WHEELING - As a 4-year-old boy in 1982, I remember my dad getting up at night to go to work the midnight shift at the coal mine. Mom and I would wish dad a good day at work, while seeing him off to the job.

Such was likely the case for many blue-collar families across the Upper Ohio Valley in the early 1980s, as numerous coal mines dotted the countryside. Men who did not work in coal mines in those days likely toiled in one of the numerous factories or steel mills aligning the Ohio River from Wheeling-Pittsburgh Steel in Steubenville to Ormet Corp. in Hannibal. Dad, himself, had taken a turn at Ormet in the 1970s, prior to my birth.

While dad performed his work in the coal mine, mom was able to spend most of the time at home with me. She did work occasionally, though, as a clerk at a variety store in Bellaire.

However, by the end of 1982, things started to change. Due to a combination of increased environmental regulations that made Ohio's coal less valuable, increased mechanization of the mining process, and a downturn in the national economy, my dad got laid off at the coal mine. There had been layoffs at the mine before, so he believed he would soon be called back to work. Little did any of us realize it would be five long years before dad would again work at the coal mine.

By the time I started kindergarten in the fall of 1983, dad was working a variety of "odd jobs" to help keep us afloat. Whether he cut grass, painted buildings, repaired automobiles, drove delivery trucks, or found other types of work, dad always found a way to keep the bills paid. Mom, meanwhile, continued working part-time at the variety store to help as much as she could.

Over the next few years, it became clear many of my classmates at school were in a similar economic predicament. When our teacher would ask us about our lunch plans upon our morning arrival, most of us would just say "free" in reference to our qualification for the free school lunch program.
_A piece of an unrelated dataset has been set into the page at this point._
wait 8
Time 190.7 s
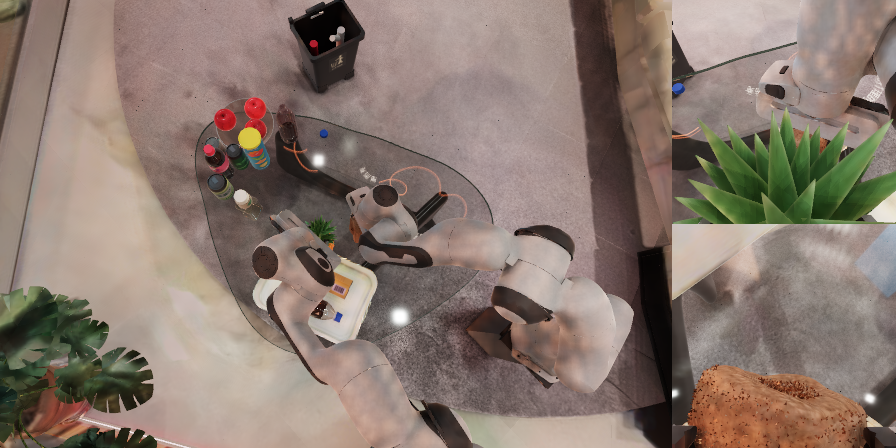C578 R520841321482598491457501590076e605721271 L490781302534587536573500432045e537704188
Despite our economic challenges, my mom and dad loved me so much that they made sure I never felt poor. Between my parents, grandparents and other relatives, I got virtually any toy I ever wanted. Dad would often take me fishing on Saturdays, while mom and I were always going shopping with my grandmother. Life was a blast during these years.

In late-1987, by which time I was in fourth grade, dad finally got a call to return to work at the coal mine. I remember how happy we all were, as we believed we were on the road to economic stability. However, following a wonderful Christmas celebration, the reprieve proved to be short-lived, as dad once again found himself in the unemployment line.

Throughout 1988, dad picked back up with his "odd jobs," while mom kept up her part-time work at the variety store. Then, one day shortly after I began fifth grade that fall, life would change forever.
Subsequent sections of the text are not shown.